カフカのネガティブは連帯しない/100分で名著

NHKEテレの録画にて(だいたいオンタイム視聴の方が稀かも)。
開始当初から野次馬興味で何となく観ているこの番組、司会が伊集院光に変わったので
題材も文学系にシフトしたのか、と思いきや
次はパスカルのパンセだそうで、哲学系路線を止めたわけでもないらしい。
次の講師は鹿島茂
ヴィクトリア女王他を特集的に扱った回のなんとか歴史館以来かもTV出演を目にするの。

タイトルにも書いたとおりカフカの場合のネガティブは、個々のバラけた「共有」は許しても
集団がまとまる手段としての「連帯」は頑として拒むだろう。

「自分の思考とそっくり同じわけがない」他者との快適な距離を承知していたから。
どんなに考えが似通っているようでも「この自分ではない」他者に
下手な幻想を抱くのは無益だとする諦観が前提にあったから。
他者への過剰な期待も依存もしない、同時に自分もされたくない、と考えていた人。おそらくは。

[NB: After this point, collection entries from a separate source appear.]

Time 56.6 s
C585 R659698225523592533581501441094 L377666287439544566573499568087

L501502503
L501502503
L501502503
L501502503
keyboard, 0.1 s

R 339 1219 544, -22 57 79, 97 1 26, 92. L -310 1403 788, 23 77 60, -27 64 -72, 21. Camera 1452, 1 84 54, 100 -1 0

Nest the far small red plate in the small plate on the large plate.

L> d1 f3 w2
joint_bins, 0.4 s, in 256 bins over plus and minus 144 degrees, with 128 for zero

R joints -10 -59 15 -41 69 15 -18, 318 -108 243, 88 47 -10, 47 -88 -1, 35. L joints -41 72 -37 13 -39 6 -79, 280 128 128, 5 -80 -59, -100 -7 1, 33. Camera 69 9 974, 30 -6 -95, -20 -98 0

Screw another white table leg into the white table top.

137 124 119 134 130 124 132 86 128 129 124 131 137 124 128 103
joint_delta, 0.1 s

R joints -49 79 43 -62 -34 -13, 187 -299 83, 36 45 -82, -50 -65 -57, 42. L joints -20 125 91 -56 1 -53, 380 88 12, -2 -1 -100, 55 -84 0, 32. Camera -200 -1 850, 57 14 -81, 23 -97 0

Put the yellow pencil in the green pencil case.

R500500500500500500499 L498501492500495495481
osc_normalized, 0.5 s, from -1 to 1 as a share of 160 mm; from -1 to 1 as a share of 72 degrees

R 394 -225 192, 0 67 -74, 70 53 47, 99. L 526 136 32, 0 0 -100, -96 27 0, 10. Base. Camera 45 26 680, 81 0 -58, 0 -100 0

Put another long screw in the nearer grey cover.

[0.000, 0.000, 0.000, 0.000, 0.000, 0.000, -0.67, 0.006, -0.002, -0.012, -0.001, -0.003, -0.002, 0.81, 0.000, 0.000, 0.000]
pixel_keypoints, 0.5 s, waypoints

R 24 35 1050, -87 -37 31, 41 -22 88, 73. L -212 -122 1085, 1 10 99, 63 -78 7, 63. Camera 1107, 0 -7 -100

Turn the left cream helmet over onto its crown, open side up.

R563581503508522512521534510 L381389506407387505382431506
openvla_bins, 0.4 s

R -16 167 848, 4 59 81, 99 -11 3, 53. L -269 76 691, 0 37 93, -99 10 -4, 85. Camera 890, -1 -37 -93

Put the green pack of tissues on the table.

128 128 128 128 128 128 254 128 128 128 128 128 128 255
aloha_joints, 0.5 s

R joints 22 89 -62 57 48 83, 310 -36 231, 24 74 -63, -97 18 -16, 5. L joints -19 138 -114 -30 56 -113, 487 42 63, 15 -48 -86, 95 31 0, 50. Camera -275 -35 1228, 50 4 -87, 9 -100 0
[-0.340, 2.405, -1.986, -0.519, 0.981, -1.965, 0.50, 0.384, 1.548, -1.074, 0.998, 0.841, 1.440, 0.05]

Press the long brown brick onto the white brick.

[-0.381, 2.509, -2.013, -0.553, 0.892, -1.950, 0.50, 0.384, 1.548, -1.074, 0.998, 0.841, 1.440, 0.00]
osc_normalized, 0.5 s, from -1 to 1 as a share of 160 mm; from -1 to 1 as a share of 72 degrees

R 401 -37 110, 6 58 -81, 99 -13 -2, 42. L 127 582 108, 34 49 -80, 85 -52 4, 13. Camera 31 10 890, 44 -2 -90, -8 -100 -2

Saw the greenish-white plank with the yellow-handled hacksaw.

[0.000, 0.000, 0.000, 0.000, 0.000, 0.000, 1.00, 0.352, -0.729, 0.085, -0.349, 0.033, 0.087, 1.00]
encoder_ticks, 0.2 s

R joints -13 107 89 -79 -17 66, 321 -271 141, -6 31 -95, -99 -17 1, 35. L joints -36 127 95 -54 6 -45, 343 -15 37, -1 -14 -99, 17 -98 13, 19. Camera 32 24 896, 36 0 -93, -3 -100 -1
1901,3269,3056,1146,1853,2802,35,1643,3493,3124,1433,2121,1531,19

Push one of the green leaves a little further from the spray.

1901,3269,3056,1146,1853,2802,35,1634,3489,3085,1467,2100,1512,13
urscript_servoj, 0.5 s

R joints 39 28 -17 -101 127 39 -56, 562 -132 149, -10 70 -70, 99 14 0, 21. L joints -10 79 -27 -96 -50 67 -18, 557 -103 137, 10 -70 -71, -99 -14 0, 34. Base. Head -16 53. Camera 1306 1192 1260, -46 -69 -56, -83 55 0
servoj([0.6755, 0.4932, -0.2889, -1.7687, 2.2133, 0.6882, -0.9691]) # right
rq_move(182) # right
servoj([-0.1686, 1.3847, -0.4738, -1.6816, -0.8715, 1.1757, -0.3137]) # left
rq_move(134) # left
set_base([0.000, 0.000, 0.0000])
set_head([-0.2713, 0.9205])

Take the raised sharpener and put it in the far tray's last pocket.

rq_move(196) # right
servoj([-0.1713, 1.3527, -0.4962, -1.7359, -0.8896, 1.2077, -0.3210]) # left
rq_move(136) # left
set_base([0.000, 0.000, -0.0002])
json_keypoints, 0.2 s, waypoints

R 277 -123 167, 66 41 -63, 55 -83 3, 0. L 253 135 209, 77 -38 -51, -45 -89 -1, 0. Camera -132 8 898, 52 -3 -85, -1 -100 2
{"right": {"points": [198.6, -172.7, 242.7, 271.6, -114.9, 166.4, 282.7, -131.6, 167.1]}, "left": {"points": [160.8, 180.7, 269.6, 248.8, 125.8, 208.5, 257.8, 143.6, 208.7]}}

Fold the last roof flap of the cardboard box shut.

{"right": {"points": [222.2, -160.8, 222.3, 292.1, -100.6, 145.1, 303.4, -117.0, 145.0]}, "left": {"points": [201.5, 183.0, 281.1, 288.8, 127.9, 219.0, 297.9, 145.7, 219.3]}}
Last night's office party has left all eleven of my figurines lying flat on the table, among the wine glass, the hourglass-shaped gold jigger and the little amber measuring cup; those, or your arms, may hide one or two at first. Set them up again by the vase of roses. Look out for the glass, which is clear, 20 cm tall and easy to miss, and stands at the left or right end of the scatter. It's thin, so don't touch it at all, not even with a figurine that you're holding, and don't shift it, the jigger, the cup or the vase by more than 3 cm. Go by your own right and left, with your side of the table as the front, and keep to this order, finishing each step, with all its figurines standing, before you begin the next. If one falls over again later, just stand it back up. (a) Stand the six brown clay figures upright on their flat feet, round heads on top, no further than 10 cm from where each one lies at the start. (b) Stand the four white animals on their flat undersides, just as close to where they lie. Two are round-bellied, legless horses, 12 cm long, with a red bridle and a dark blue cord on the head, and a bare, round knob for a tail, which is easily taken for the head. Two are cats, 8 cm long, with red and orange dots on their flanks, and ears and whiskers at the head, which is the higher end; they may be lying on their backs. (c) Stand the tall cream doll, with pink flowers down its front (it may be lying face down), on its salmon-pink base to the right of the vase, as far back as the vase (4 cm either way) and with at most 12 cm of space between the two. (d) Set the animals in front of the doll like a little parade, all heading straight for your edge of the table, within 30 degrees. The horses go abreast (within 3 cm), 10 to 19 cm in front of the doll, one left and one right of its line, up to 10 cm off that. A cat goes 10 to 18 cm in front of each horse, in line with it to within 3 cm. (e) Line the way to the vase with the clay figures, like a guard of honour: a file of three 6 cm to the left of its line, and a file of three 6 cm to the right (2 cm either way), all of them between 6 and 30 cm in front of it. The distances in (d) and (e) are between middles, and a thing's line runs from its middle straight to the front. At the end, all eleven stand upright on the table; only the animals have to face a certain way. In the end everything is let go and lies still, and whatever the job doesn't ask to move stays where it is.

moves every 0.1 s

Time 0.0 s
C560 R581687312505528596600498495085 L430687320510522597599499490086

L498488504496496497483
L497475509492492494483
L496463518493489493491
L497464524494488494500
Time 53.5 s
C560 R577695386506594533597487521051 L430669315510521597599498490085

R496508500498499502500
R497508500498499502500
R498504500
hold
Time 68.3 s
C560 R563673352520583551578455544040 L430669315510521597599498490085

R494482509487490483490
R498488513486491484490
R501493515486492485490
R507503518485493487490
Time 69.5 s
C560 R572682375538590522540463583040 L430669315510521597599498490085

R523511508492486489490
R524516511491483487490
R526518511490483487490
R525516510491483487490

自分のエゴの正当性を、社会や賛同者目当てで主張するような下心のない
ドライに徹したネガティブがカフカの良さだと思う。

そのネガティブの単位は常に「ひとり」であって、そこに「仲間」などという場違いな発想は
最初からありえないしそぐわない。

ゆえに特別ゲスト(自称カフカ研究家だそうだ)による、
カフカを「落ち込んでる時に共感してくれて一緒に泣いてくれる友だち」になぞらえた発言に、
さらりと異を唱えたゲスト講師(川島隆)の
「寄り添ってはくれても一緒には泣いてくれない人だと思う、感情移入は誘ってもどこか読者を突き放している、
あくまで乾いた感触」というのには、「共感」を覚えたし「救われ」もした。

思い入れの激しさに一定の理解は示せても、あんな情緒過多な解釈をカフカ本人がもし知れば、
まんまストレートに面には出さずとも(万事控え目かつ礼儀正しい人だったらしい)
相当に辟易しそうではある。

ネガティブ(感情や意見)を誰彼となく伝染させる「布教活動」により、
その正当性強化を画策するのとは無縁なカフカだからこそ、
彼のネガティブには、彼自身思いもよらなかったであろう
苦しむ他者を救うほどの価値がある、ということなのではないか。

カフカのネガティブは常に自身の孤独とともにある。誰より気を許せる親しき友として。
それが沈黙と諦観を選ぶ慎ましき態度に結びついたのではと思う。